Als ein Reisender wenig später beim Blick durch das Zugfenster bemerkte, wie der Familienvater in Stuntman-Manier versuchte, außen am Zug in Richtung Tür zu kraxeln, alarmierte er den Angaben zufolge den Zugbegleiter, der eine Schnellbremsung des ICE veranlasste. Im Bereich des Hamburger Oberhafens sei der 42-Jährige dann an Bord genommen worden - um an der nächsten Station Hamburg-Harburg der Bundespolizei übergeben zu werden. Die Polizisten hätten den Bahn-Surfer und seine Kinder "mit aufs Revier genommen und befragt", so Thomas Hippler von der Bundespolizei Hamburg. "Anschließend haben die Beamten Strafanzeige wegen einem gefährlichen Eingriff in den Bahnverkehr gestellt."

Das Strafmaß betrage in einem solchen Fall bis zu fünf Jahre. "Wobei es immer auch Ermessenssache ist, da es schon ein Unterschied ist, ob man auf eine S-Bahn springt, oder aus Panik, weil die Kinder da noch drin sind", sagt Hippler.

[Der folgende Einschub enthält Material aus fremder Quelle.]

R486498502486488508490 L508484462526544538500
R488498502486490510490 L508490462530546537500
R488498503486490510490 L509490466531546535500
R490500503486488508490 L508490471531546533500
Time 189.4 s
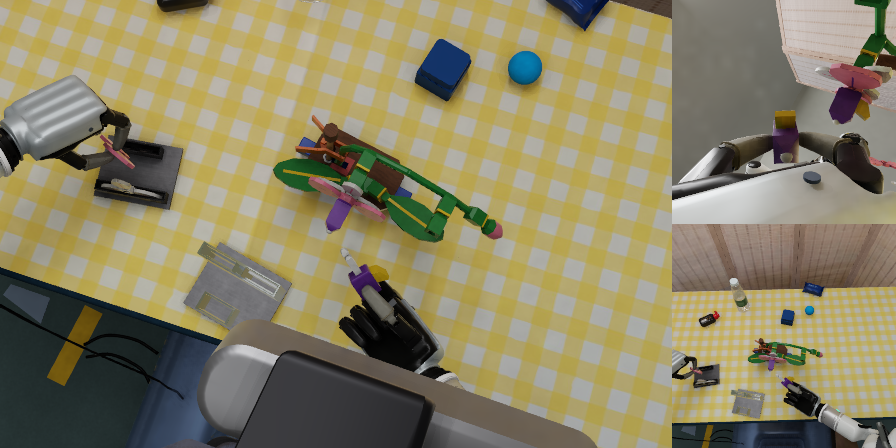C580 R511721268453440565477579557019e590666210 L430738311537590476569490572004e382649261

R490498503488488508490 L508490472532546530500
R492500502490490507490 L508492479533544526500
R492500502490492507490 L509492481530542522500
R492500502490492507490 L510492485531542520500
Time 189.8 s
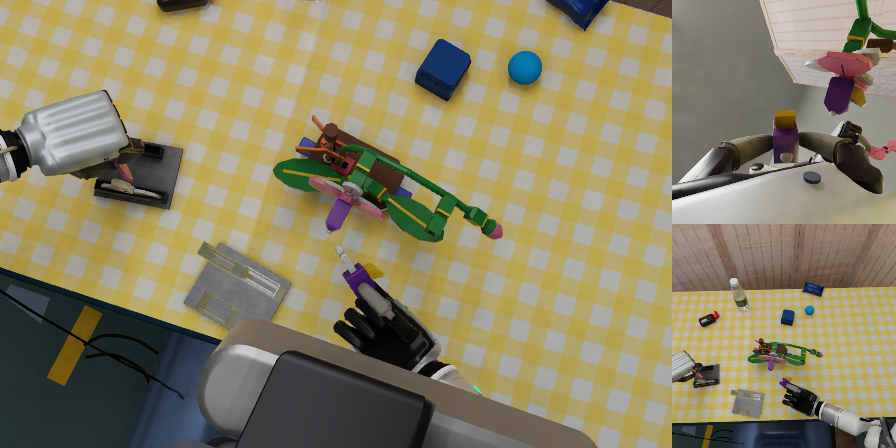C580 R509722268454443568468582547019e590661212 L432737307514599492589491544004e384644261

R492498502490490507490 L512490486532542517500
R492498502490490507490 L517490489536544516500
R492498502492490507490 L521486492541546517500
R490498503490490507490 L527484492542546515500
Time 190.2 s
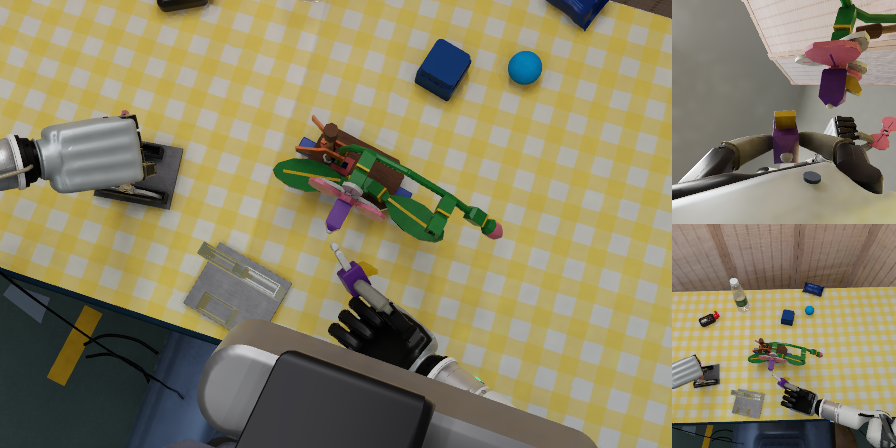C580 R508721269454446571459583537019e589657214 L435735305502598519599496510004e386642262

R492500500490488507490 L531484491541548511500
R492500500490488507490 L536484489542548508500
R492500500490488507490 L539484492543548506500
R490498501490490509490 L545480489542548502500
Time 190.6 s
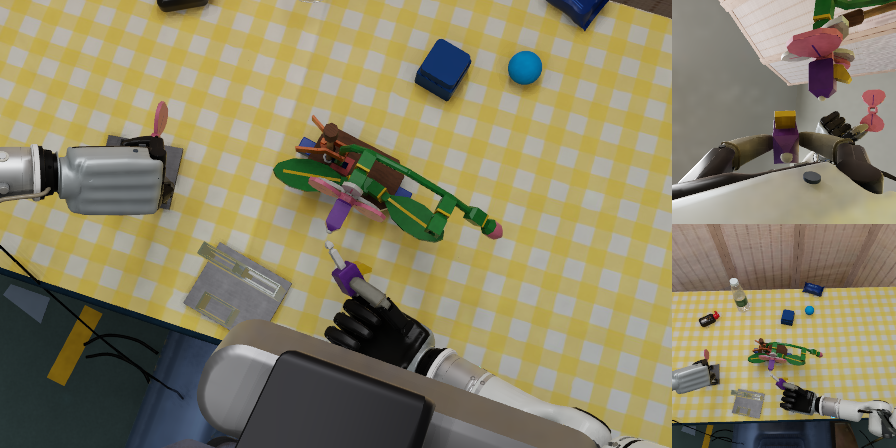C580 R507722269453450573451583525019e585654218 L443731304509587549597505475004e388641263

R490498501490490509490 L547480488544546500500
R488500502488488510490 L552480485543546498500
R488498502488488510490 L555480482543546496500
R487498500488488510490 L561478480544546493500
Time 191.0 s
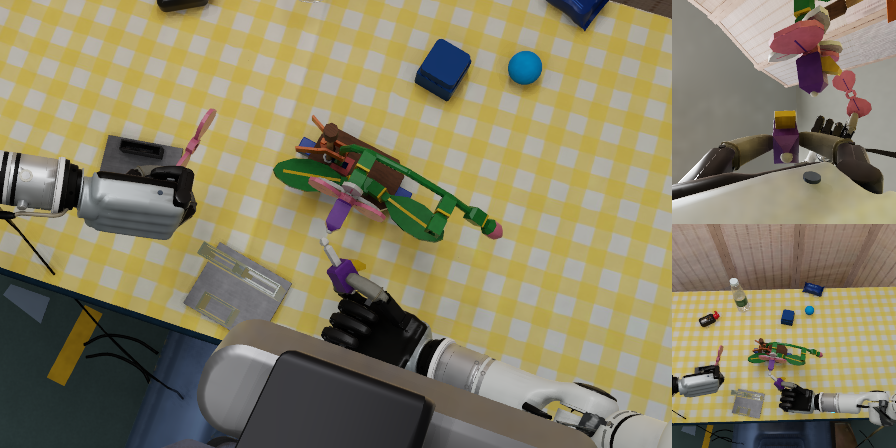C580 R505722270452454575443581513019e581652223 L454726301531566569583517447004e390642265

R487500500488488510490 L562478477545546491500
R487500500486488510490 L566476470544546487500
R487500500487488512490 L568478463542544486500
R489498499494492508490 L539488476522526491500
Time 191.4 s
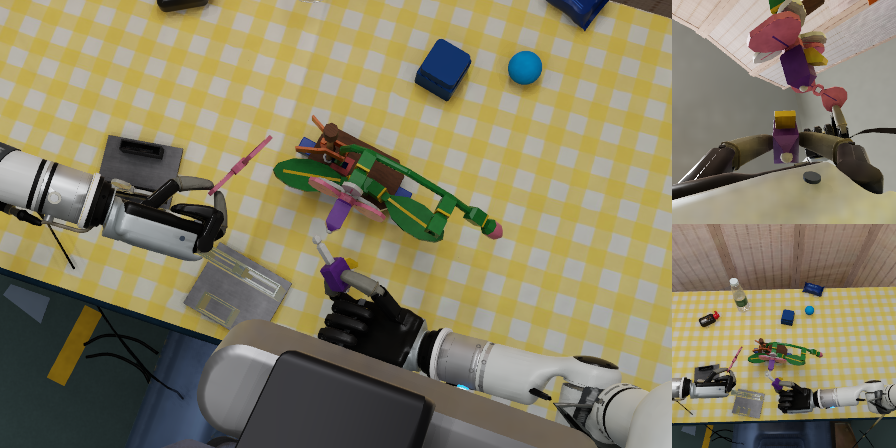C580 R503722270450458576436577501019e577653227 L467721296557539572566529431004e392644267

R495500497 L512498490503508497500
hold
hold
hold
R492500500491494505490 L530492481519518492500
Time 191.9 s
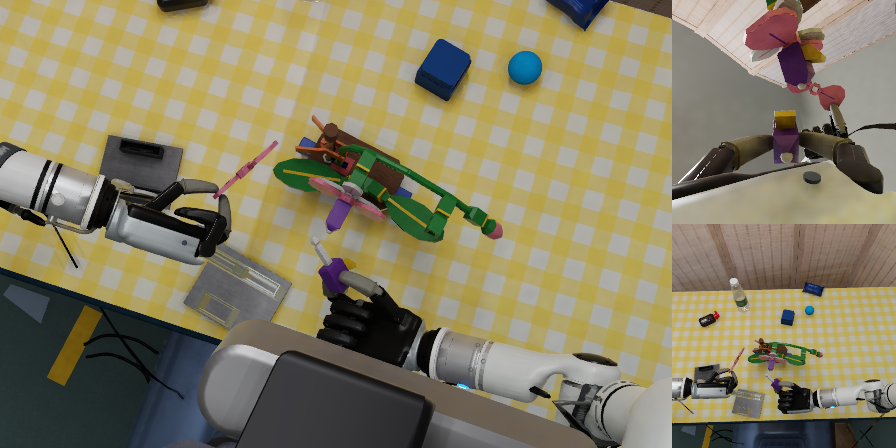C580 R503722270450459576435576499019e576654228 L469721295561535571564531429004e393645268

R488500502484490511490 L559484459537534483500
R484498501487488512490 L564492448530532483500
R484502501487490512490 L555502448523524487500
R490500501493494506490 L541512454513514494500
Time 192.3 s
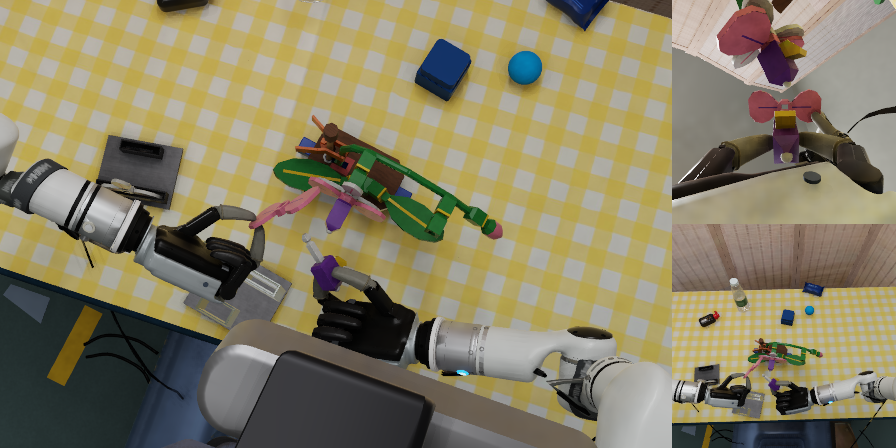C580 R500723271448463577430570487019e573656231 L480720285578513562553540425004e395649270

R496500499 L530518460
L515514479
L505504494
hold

Nicht bahnsurfen - Bahn-Mitarbeiter alarmieren!

Was können Eltern in einem solchen Fall tun, statt blindlings auf den Zug zu springen? Hippler klärt auf: "Der Vater hätte sich bei einem Mitarbeiter der Bahn oder bei der Bundespolizei melden können, dann wären die Kinder im nächsten Bahnhof sicher aus dem Zug geholt worden. So hat er sich und andere Reisende durch die Schnellbremsung unnötig in Gefahr gebracht."